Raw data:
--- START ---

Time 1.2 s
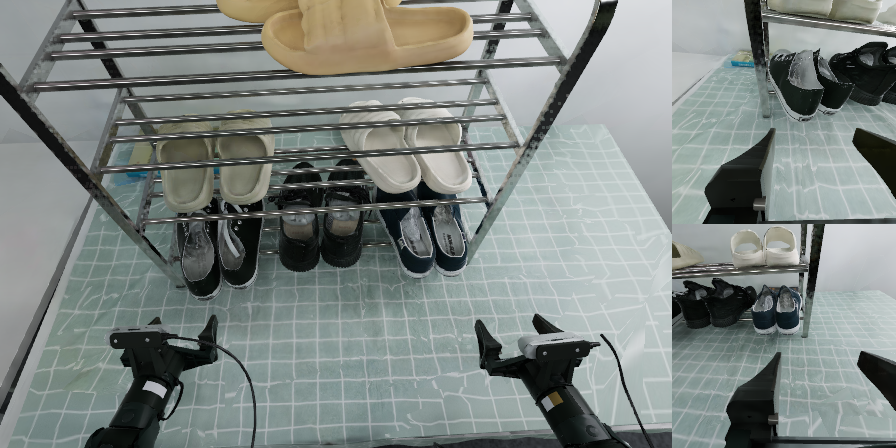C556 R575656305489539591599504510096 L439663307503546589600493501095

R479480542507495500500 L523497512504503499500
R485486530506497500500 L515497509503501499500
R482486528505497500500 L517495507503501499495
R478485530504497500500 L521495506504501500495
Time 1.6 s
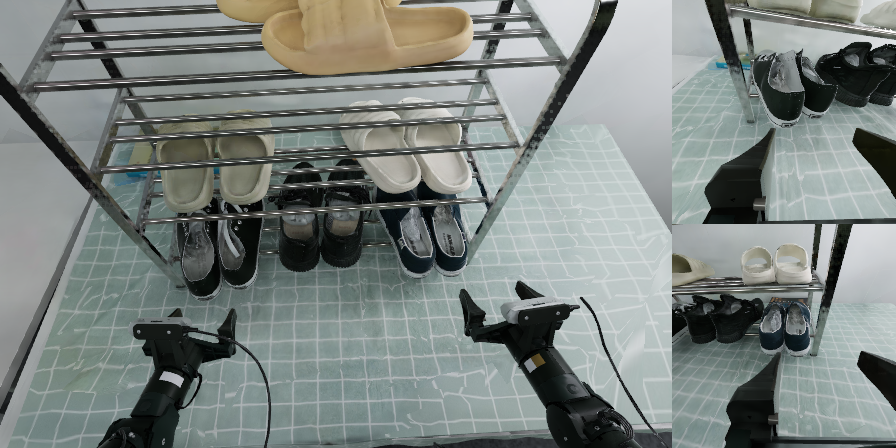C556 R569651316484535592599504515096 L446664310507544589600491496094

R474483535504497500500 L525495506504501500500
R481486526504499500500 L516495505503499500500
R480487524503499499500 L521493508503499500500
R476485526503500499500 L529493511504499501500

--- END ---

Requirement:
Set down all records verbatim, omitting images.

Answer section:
Time 1.2 s
C556 R575656305489539591599504510096 L439663307503546589600493501095

R479480542507495500500 L523497512504503499500
R485486530506497500500 L515497509503501499500
R482486528505497500500 L517495507503501499495
R478485530504497500500 L521495506504501500495
Time 1.6 s
C556 R569651316484535592599504515096 L446664310507544589600491496094

R474483535504497500500 L525495506504501500500
R481486526504499500500 L516495505503499500500
R480487524503499499500 L521493508503499500500
R476485526503500499500 L529493511504499501500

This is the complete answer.